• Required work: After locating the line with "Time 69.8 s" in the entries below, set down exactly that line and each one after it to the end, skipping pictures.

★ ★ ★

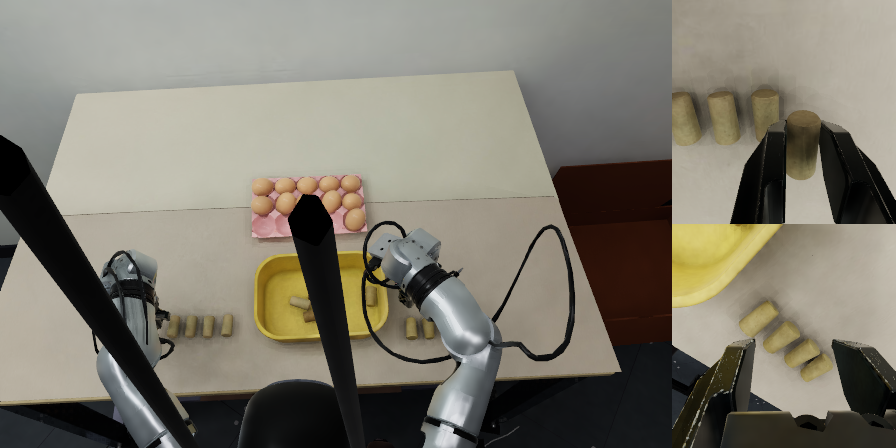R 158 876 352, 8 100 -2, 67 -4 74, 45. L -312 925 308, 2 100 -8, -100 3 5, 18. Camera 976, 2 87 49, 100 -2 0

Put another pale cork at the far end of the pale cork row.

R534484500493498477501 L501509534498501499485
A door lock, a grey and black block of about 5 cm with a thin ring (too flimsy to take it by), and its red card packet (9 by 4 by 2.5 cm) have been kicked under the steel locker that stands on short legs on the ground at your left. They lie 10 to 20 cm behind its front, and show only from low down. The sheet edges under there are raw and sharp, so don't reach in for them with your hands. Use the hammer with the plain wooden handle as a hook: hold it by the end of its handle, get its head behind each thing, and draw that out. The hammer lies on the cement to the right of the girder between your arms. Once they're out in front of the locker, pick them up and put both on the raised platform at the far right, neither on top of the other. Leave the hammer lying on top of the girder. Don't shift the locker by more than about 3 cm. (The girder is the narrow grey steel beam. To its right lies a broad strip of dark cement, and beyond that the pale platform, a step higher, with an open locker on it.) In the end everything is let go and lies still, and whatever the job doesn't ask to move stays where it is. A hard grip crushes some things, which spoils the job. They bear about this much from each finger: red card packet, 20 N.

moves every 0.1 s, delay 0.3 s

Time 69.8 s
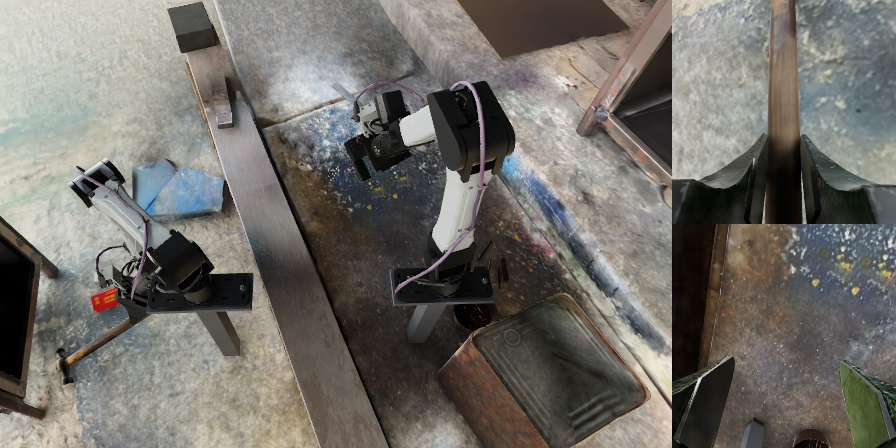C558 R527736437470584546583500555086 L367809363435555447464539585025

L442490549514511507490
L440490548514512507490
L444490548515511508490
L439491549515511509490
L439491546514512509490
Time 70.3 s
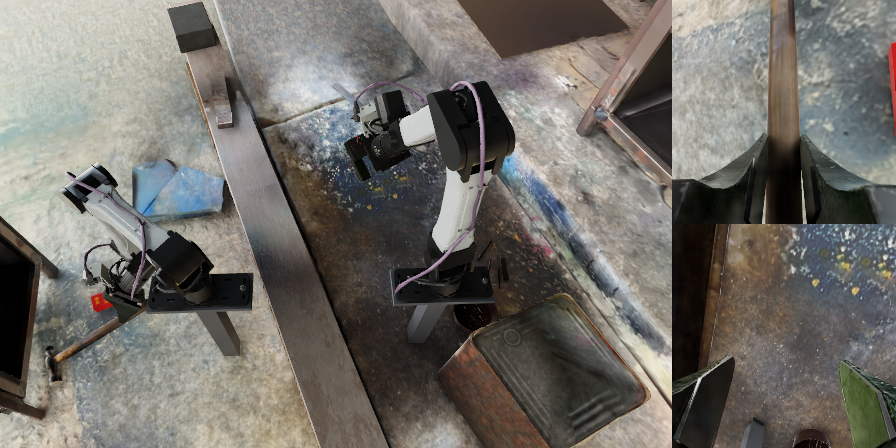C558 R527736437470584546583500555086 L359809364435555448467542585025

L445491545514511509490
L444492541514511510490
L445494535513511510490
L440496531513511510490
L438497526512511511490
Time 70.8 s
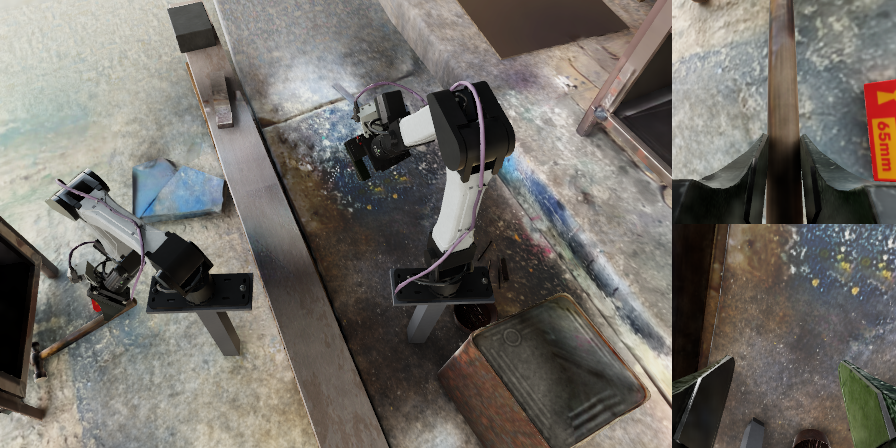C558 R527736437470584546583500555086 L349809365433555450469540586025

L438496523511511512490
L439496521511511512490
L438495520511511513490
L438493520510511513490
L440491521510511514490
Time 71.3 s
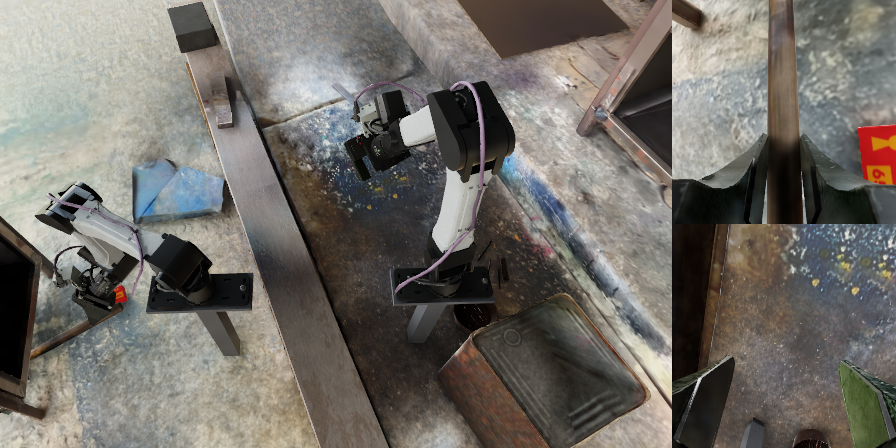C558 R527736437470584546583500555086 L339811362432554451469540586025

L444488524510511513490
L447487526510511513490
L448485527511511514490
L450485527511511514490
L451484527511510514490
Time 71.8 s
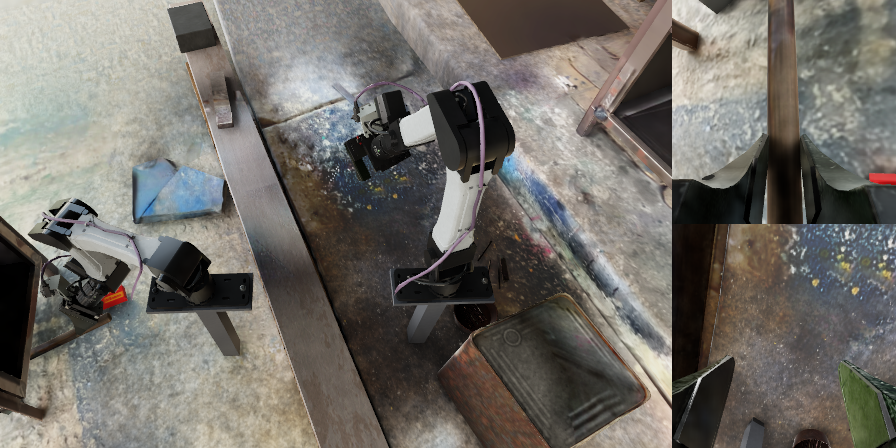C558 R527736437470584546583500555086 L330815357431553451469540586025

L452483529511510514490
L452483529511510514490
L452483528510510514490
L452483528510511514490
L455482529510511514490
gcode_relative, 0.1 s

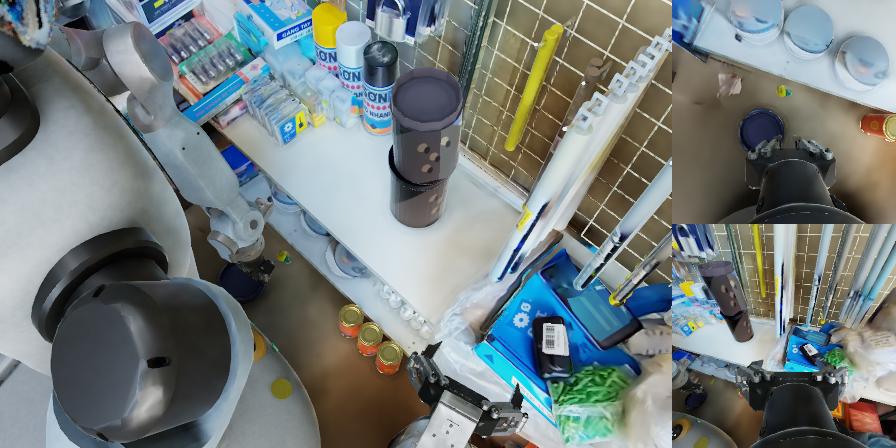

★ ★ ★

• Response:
Time 69.8 s
C558 R527736437470584546583500555086 L367809363435555447464539585025

L442490549514511507490
L440490548514512507490
L444490548515511508490
L439491549515511509490
L439491546514512509490
Time 70.3 s
C558 R527736437470584546583500555086 L359809364435555448467542585025

L445491545514511509490
L444492541514511510490
L445494535513511510490
L440496531513511510490
L438497526512511511490
Time 70.8 s
C558 R527736437470584546583500555086 L349809365433555450469540586025

L438496523511511512490
L439496521511511512490
L438495520511511513490
L438493520510511513490
L440491521510511514490
Time 71.3 s
C558 R527736437470584546583500555086 L339811362432554451469540586025

L444488524510511513490
L447487526510511513490
L448485527511511514490
L450485527511511514490
L451484527511510514490
Time 71.8 s
C558 R527736437470584546583500555086 L330815357431553451469540586025

L452483529511510514490
L452483529511510514490
L452483528510510514490
L452483528510511514490
L455482529510511514490
gcode_relative, 0.1 s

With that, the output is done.